Background: the burden of falls and fall-related injuries among older adults is well established. Contention surrounds the effectiveness, and hence value, of multi-component fall prevention interventions delivered in the community.

Objective: using consensus-based analytic guidelines rather than time-to-first fall as the primary endpoint, the objective was to examine the effectiveness of the Whitehorse NoFalls trial on all falls, falls resulting in injury and falls requiring medical care to be sought.

Design, Setting And Participants: the study was a community-based randomised controlled trial, with 1,090 participants assigned to one of eight groups, these being a combination of one or more of exercise, vision and or home hazard reduction or alternatively assignment to the control group.

Methods: using negative binomial regression, the incidence of all falls, falls resulting in injury and those requiring medical care in the intervention groups were examined.

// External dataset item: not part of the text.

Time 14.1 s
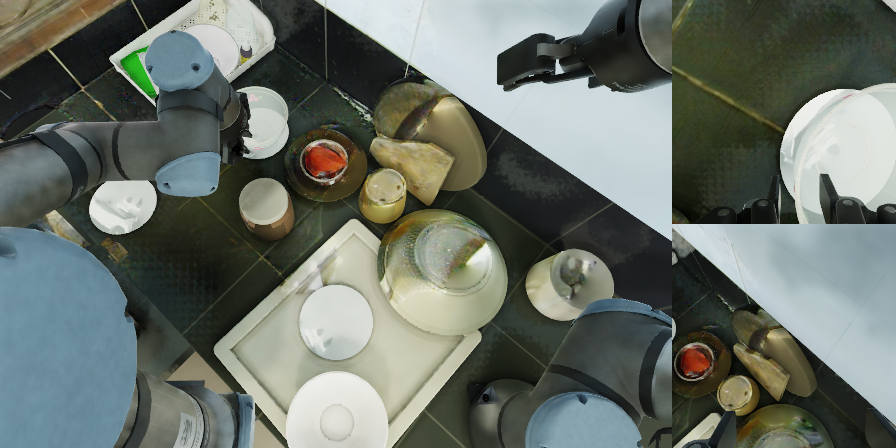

Falls were reported using a monthly return calendar.

Results: exercise alone and in combination with vision and/or home hazard reduction was associated with fewer falls. For falls resulting in injury and the subset requiring medical care, the vision plus exercise intervention was associated with fewer falls.

Conclusions: the findings confirm the effectiveness of exercise in preventing falls among community-dwelling older adults and supports contention that multi-component interventions do not prevent more falls than a single intervention. The results highlight the effectiveness of vision plus exercise in preventing more serious falls, a finding which warrants further consideration.